Offensive plan. Goal: Build net worth and passive residual income.
Pay out Mortgage as fast as possible. Use Re-advancing Mortgage so the Line of Credit can be used for investment purposes keeping the debt tax deductible (mortgages in Canada are not Tax deductible, so I need a way of converting my debt from non-deductible to deductible). Capitalize the interest so no payments need to be made. Life insurance will pay out loan upon death.
Build a well-diversified DRIP portfolio. Use DRiP into new shares until retirement age. Upon retirement dividends are paid in cash to provide residual passive income. Dividends will be taxed lower than earned income from revenue properties so this provides a more tax efficient income stream.
Use value of DRIP portfolio and cash values of insurances as security on another investment loan to purchase commercial/revenue property. Borrow as a loan instead of a mortgage so interest in tax deductible. Capitalize interest so no payments need to be made. Secured insurance benefits go towards paying out loan.
Business Plans. Build successful businesses to add to net worth and passive income.
Financial Business: Builds residual/passive income from trailer fees to service block of business.
2008 (All dates are "at the latest")- Hire a part time assistant. Main focus would be to do prospecting, cold calling and arranging appointments. As business grows more admin work is done
Establish solid relationship with Property & Casualty issuer (home/auto/travel insurance).
2013 - Hire at least one associate advisor.
2017 – I move to management role - Start independent office (X Financial) that offers comprehensive insurance and investment planning services (property & casualty insurance, individual and corporate life and health insurances, and investments). 8-10 employees including fulltime admin person, 2-3 associate advisors, 2-3 P&C advisors, 4 part time customer service desk help for motor issue/renewals.
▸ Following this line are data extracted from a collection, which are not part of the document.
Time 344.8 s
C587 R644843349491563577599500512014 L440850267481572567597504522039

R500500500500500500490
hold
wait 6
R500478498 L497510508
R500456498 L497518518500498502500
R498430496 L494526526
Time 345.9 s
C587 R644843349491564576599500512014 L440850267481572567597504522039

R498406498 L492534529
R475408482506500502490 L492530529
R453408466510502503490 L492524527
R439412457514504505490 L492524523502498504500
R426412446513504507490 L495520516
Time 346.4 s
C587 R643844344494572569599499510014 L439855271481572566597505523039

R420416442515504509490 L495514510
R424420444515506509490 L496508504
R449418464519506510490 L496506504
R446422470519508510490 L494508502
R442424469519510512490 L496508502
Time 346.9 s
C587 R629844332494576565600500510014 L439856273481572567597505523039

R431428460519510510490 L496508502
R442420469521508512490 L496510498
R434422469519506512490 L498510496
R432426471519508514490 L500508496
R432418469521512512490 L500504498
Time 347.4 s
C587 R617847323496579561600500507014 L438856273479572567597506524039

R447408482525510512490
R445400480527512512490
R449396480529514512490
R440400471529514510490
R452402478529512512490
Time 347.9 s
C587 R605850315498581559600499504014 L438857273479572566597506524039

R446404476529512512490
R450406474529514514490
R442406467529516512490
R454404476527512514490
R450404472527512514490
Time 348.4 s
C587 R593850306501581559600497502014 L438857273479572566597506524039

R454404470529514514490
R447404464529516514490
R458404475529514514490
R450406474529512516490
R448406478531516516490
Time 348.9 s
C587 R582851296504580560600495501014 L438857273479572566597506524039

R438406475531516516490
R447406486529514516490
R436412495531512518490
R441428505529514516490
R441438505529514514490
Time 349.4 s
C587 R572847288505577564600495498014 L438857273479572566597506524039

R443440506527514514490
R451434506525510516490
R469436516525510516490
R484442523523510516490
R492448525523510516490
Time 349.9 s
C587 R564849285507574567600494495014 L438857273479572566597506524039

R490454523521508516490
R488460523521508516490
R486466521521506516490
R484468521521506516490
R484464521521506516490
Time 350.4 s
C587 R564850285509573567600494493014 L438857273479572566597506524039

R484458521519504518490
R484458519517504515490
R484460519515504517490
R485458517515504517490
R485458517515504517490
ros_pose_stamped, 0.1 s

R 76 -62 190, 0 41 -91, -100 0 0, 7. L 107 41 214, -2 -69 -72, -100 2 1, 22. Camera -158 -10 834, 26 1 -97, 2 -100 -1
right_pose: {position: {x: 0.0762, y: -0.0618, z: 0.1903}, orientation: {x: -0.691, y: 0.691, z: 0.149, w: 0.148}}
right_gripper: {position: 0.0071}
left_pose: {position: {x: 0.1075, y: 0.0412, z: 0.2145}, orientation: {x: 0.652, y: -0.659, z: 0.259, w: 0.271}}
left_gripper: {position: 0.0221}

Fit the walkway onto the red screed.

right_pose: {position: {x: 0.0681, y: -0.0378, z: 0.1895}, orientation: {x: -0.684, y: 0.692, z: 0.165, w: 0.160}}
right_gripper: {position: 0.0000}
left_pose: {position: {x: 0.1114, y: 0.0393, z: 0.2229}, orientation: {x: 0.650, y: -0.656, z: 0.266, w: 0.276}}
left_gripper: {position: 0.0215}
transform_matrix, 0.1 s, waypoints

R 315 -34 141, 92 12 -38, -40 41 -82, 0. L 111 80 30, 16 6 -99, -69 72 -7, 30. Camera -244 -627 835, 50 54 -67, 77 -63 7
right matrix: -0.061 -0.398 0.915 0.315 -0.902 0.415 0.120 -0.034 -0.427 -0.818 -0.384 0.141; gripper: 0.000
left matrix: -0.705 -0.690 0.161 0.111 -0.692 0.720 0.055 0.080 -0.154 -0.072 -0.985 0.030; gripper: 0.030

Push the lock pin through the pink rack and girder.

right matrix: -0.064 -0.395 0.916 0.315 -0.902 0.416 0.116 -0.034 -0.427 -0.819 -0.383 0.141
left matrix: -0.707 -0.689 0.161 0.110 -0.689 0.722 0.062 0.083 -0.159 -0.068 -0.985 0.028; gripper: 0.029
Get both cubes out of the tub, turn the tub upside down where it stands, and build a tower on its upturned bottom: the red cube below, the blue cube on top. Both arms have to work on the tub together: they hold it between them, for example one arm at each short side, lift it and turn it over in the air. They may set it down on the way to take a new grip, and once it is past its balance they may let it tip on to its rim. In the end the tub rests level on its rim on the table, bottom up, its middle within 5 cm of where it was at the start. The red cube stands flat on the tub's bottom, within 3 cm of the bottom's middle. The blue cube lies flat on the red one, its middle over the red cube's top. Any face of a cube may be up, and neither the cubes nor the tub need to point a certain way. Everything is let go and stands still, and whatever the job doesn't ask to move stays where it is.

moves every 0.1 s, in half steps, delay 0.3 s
Potential expansions could include a real estate division and/or a mortgage/loan broker division to have a ‘one stop shop for all financial needs.
2019 – I move to business owner role. Hire manager to run X Financial. I continue as agent of record for business so residual income (trailer fees) continue.
Property Management Company: Provides residual/passive income from rent paid by tenents.
Feb. 2008 - Completion renovations to finish basement suite at Property A (current residence). Get suite renter to provide passive residual income of $200-$300/month to put towards paying off mortgage faster.
2015 - Mortgage Paid out. purchase a second property. Live in Property B when renovating. Property A now used as full rental unit for $700/month. Revenue from property A used to pay out new mortgage on Property B. Repeat as often as possible. As assets grow move up to apartments and larger commercial properties. When 10 properties are accumulated create a holding company and hire a property manager. Move to business owner position.
2020 - Write a book about how awesome I am. Sales from book will provide more residual income.
2029 – Age 50 fully retired. Become strictly an investor…no work or direct link to the businesses, just providing private equity to companies.